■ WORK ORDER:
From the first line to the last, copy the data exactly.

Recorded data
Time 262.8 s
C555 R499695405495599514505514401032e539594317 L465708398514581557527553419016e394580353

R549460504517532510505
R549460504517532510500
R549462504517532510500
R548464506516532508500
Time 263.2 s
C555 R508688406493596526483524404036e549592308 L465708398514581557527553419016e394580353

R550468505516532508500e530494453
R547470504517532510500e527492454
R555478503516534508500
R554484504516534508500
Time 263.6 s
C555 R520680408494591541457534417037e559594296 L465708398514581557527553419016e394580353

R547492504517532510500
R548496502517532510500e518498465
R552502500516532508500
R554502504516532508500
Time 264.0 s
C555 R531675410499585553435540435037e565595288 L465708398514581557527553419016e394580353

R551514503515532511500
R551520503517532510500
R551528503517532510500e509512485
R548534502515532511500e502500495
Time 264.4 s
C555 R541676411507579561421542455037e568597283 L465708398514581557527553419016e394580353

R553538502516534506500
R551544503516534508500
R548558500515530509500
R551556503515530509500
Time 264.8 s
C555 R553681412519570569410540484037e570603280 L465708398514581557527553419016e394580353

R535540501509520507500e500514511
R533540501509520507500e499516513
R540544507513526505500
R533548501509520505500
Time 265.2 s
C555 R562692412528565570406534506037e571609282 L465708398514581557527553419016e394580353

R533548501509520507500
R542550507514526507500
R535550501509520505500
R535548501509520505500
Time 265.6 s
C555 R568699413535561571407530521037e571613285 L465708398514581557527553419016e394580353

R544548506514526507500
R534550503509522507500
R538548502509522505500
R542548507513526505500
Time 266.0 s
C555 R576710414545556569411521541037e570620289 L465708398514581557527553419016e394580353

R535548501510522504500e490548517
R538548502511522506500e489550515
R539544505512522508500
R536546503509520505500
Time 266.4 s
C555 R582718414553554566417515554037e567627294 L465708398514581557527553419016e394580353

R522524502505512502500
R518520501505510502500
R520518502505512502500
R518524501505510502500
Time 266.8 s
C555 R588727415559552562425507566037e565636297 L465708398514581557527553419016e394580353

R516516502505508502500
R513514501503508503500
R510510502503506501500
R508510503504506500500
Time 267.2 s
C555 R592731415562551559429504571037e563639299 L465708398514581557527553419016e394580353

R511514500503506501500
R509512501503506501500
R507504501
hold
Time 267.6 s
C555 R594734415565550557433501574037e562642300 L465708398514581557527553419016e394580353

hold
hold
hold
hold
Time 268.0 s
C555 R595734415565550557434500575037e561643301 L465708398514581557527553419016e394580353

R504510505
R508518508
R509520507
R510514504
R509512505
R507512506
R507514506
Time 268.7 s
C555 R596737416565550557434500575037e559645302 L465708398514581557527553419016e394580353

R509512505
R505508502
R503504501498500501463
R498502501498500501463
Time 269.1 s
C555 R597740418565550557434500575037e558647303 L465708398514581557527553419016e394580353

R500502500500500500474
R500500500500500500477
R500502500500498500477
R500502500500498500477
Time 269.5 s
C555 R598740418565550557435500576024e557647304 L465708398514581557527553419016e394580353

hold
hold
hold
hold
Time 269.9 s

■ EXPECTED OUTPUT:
Time 262.8 s
C555 R499695405495599514505514401032e539594317 L465708398514581557527553419016e394580353

R549460504517532510505
R549460504517532510500
R549462504517532510500
R548464506516532508500
Time 263.2 s
C555 R508688406493596526483524404036e549592308 L465708398514581557527553419016e394580353

R550468505516532508500e530494453
R547470504517532510500e527492454
R555478503516534508500
R554484504516534508500
Time 263.6 s
C555 R520680408494591541457534417037e559594296 L465708398514581557527553419016e394580353

R547492504517532510500
R548496502517532510500e518498465
R552502500516532508500
R554502504516532508500
Time 264.0 s
C555 R531675410499585553435540435037e565595288 L465708398514581557527553419016e394580353

R551514503515532511500
R551520503517532510500
R551528503517532510500e509512485
R548534502515532511500e502500495
Time 264.4 s
C555 R541676411507579561421542455037e568597283 L465708398514581557527553419016e394580353

R553538502516534506500
R551544503516534508500
R548558500515530509500
R551556503515530509500
Time 264.8 s
C555 R553681412519570569410540484037e570603280 L465708398514581557527553419016e394580353

R535540501509520507500e500514511
R533540501509520507500e499516513
R540544507513526505500
R533548501509520505500
Time 265.2 s
C555 R562692412528565570406534506037e571609282 L465708398514581557527553419016e394580353

R533548501509520507500
R542550507514526507500
R535550501509520505500
R535548501509520505500
Time 265.6 s
C555 R568699413535561571407530521037e571613285 L465708398514581557527553419016e394580353

R544548506514526507500
R534550503509522507500
R538548502509522505500
R542548507513526505500
Time 266.0 s
C555 R576710414545556569411521541037e570620289 L465708398514581557527553419016e394580353

R535548501510522504500e490548517
R538548502511522506500e489550515
R539544505512522508500
R536546503509520505500
Time 266.4 s
C555 R582718414553554566417515554037e567627294 L465708398514581557527553419016e394580353

R522524502505512502500
R518520501505510502500
R520518502505512502500
R518524501505510502500
Time 266.8 s
C555 R588727415559552562425507566037e565636297 L465708398514581557527553419016e394580353

R516516502505508502500
R513514501503508503500
R510510502503506501500
R508510503504506500500
Time 267.2 s
C555 R592731415562551559429504571037e563639299 L465708398514581557527553419016e394580353

R511514500503506501500
R509512501503506501500
R507504501
hold
Time 267.6 s
C555 R594734415565550557433501574037e562642300 L465708398514581557527553419016e394580353

hold
hold
hold
hold
Time 268.0 s
C555 R595734415565550557434500575037e561643301 L465708398514581557527553419016e394580353

R504510505
R508518508
R509520507
R510514504
R509512505
R507512506
R507514506
Time 268.7 s
C555 R596737416565550557434500575037e559645302 L465708398514581557527553419016e394580353

R509512505
R505508502
R503504501498500501463
R498502501498500501463
Time 269.1 s
C555 R597740418565550557434500575037e558647303 L465708398514581557527553419016e394580353

R500502500500500500474
R500500500500500500477
R500502500500498500477
R500502500500498500477
Time 269.5 s
C555 R598740418565550557435500576024e557647304 L465708398514581557527553419016e394580353

hold
hold
hold
hold
Time 269.9 s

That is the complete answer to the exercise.